I’ve learned to spot us though. We’re the folks walking toward a festive house saying, “How long do we have to stay?” Or we’re the ones in the center of the room assessing other’s interactions, and slowly backing toward the door. Introverts crave meaning, so party chitchat feels like sandpaper to our psyche.
Here’s what introverts are not: We’re not afraid and we’re not shy. Introversion has little to do with fear or reticence. We’re just focused, and we prefer one-on-one because we like to listen and we want to follow an idea all the way through to another interesting idea. Consequently small talk annoys us. So does pretending to be happy or excited or anything that we’re not.

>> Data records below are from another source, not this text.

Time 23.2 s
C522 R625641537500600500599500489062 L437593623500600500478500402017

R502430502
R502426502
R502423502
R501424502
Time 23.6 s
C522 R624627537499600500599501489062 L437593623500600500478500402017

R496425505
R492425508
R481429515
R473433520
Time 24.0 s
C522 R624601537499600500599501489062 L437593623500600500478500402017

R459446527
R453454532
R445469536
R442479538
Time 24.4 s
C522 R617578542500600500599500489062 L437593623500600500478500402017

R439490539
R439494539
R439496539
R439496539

Many great leaders are introverts and I think that many of our better presidents have been introverts: Lincoln, Carter and the John Adams—both father and son.  No, maybe I’m not being totally fair, but life isn’t fair to introverts. Introverted kids are pressured to “speak up” and “make friends” or told they’re not leaders. We’re hounded to “be more outgoing” and tortured with invitations that begin, “Why don’t we all…” …No thanks, we don’t want to do anything that involves “we” and “all”. We prefer to visit you, just you, and not a dozen other people.
The philosopher Pascal wrote, “The sole cause of man’s unhappiness is that he does not know how to stay quietly in his room.”  Introverts do. So let’s make January 2nd, Happy Introvert Day. We’ll be quiet and happy. As a bonus, January’s weather is on our side.
You say it might snow? Oh darn, I guess I’ll have to stay home.